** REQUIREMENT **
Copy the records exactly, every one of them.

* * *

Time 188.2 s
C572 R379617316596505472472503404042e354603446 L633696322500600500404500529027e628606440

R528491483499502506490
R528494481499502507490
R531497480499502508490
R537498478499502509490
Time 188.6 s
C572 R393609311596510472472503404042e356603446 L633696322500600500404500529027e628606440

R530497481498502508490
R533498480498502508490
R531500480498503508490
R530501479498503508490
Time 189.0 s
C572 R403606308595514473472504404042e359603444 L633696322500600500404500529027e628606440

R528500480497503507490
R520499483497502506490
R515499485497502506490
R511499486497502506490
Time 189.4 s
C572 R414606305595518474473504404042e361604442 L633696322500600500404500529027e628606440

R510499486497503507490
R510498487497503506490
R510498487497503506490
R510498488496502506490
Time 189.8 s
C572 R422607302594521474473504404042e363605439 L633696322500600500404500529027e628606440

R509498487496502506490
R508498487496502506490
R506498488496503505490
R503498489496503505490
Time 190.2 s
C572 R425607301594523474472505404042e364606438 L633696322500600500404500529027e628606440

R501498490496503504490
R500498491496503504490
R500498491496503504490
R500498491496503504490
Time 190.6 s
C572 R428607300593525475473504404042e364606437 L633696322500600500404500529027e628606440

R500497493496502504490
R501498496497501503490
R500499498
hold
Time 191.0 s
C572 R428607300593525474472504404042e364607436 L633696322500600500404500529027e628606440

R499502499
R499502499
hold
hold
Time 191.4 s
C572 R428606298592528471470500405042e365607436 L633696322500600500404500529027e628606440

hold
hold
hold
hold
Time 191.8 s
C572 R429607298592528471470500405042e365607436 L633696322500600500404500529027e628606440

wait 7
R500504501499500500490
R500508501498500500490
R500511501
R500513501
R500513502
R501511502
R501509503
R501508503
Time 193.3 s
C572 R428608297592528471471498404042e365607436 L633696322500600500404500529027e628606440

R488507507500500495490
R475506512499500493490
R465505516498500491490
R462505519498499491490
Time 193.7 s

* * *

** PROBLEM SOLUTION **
Time 188.2 s
C572 R379617316596505472472503404042e354603446 L633696322500600500404500529027e628606440

R528491483499502506490
R528494481499502507490
R531497480499502508490
R537498478499502509490
Time 188.6 s
C572 R393609311596510472472503404042e356603446 L633696322500600500404500529027e628606440

R530497481498502508490
R533498480498502508490
R531500480498503508490
R530501479498503508490
Time 189.0 s
C572 R403606308595514473472504404042e359603444 L633696322500600500404500529027e628606440

R528500480497503507490
R520499483497502506490
R515499485497502506490
R511499486497502506490
Time 189.4 s
C572 R414606305595518474473504404042e361604442 L633696322500600500404500529027e628606440

R510499486497503507490
R510498487497503506490
R510498487497503506490
R510498488496502506490
Time 189.8 s
C572 R422607302594521474473504404042e363605439 L633696322500600500404500529027e628606440

R509498487496502506490
R508498487496502506490
R506498488496503505490
R503498489496503505490
Time 190.2 s
C572 R425607301594523474472505404042e364606438 L633696322500600500404500529027e628606440

R501498490496503504490
R500498491496503504490
R500498491496503504490
R500498491496503504490
Time 190.6 s
C572 R428607300593525475473504404042e364606437 L633696322500600500404500529027e628606440

R500497493496502504490
R501498496497501503490
R500499498
hold
Time 191.0 s
C572 R428607300593525474472504404042e364607436 L633696322500600500404500529027e628606440

R499502499
R499502499
hold
hold
Time 191.4 s
C572 R428606298592528471470500405042e365607436 L633696322500600500404500529027e628606440

hold
hold
hold
hold
Time 191.8 s
C572 R429607298592528471470500405042e365607436 L633696322500600500404500529027e628606440

wait 7
R500504501499500500490
R500508501498500500490
R500511501
R500513501
R500513502
R501511502
R501509503
R501508503
Time 193.3 s
C572 R428608297592528471471498404042e365607436 L633696322500600500404500529027e628606440

R488507507500500495490
R475506512499500493490
R465505516498500491490
R462505519498499491490
Time 193.7 s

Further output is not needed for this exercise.